手や上半身の工夫をしている児童はその場でほめ、自信をもたせる。
組み合わせを考えながら、友達と踊っているか観察し、困っているペアがいれば、間にベーシックステップを入れると踊りやすいことを助言する。
組み合わせで行き詰ったときはベーシックに戻ることを助言する。
できていないマナーについては正しいマナーを助言する
まとめ5分
みんなでダンスをして、学習を振り返り、次の時間のめあてを話し合う。 学習のまとめとして、細かいステップにとらわれず、音楽に合わせて楽しく踊り、学習をふり返るように伝える。

10. 授業を通して子どもたちの様子

  • ほとんどの子どもが、はじめに踊ることに対して抵抗を示したが、時間がたつに従って楽しいと思う子どもが増えていった。
  • ベーシックステップを基本にして、いろいろなステップを身につけていくところが楽しいと感じている子どもが多い。
  • 女の子と手をつなぐことがいやだと言う男の子が多かったが、学習が進むにつれて意識しないで踊る子どもが増えていった。

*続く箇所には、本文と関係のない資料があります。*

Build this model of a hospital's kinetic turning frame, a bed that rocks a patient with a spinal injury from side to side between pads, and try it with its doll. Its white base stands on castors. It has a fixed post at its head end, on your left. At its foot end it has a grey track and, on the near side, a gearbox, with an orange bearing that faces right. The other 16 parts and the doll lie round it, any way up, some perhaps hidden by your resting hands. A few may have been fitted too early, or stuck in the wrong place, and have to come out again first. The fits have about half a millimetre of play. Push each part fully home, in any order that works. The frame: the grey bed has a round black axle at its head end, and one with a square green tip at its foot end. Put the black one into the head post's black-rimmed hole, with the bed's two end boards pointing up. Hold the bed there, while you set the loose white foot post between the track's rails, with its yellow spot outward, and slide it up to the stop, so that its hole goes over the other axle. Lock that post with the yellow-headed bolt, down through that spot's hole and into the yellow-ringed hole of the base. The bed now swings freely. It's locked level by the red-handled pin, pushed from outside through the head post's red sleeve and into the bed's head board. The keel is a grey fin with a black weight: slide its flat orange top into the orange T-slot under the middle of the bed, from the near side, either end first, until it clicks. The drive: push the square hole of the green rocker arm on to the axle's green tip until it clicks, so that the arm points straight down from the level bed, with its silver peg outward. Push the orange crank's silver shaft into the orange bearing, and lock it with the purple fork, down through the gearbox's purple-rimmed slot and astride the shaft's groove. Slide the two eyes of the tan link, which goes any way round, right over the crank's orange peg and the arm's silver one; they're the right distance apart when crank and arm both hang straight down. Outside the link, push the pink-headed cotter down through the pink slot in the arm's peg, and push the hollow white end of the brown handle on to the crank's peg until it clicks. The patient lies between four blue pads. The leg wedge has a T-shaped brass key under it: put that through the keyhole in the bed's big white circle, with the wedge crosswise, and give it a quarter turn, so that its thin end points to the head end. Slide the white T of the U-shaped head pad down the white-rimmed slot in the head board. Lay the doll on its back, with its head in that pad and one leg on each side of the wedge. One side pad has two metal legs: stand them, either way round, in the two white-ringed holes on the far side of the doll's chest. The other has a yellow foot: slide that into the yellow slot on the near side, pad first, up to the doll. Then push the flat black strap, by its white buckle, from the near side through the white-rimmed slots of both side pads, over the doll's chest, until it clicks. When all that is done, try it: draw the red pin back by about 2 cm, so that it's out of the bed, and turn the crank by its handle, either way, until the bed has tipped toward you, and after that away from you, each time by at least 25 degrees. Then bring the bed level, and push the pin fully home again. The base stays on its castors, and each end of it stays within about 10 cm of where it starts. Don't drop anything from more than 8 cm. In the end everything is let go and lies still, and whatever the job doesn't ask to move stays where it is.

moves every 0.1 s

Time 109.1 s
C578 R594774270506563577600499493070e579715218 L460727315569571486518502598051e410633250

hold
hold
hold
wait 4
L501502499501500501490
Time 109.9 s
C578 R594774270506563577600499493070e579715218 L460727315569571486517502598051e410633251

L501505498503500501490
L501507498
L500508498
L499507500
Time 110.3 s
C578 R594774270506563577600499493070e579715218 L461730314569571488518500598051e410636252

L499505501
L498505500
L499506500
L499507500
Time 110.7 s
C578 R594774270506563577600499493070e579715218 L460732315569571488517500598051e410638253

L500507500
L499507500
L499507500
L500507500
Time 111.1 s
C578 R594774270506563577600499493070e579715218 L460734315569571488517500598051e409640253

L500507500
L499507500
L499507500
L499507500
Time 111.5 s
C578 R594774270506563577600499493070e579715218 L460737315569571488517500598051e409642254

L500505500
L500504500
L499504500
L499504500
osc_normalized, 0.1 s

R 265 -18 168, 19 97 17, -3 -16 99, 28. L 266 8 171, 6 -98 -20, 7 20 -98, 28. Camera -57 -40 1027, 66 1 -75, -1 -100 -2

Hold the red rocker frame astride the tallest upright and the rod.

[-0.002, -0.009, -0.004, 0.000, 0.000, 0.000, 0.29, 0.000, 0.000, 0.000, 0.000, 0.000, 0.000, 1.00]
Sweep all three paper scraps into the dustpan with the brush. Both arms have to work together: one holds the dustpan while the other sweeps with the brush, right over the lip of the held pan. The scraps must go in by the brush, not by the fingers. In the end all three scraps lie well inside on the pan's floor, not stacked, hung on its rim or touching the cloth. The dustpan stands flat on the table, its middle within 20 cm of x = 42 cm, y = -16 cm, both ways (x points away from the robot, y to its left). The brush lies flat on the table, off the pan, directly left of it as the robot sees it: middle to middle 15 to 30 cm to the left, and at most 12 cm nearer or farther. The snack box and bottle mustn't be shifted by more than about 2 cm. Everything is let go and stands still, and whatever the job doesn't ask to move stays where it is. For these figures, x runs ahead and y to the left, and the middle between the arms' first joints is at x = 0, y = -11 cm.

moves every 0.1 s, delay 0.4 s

  • 「踊ることは難しいと思っていたがやってみると以外と簡単で二人で踊ることが楽しくなってきた。」という意見も多かった。
  • 最初、ビデオやコンピュータの動画をうまく活用しきれなかったように思う。資料をうまく活用するための視点を助言すると動きにうまく取り入れることができた。
  • グループ分けを工夫し、グループをうまく運営できる子どもを意識的に配置した。このことで活動がスムーズに進んだり、苦手意識の強い子をはげます雰囲気が生まれたりした。
  • 学習が進むにつれて「楽しい」「ターンが決まったときが気持ちいい」「相手と息がぴったり合って踊れたときがうれしい」などの声がふえていった。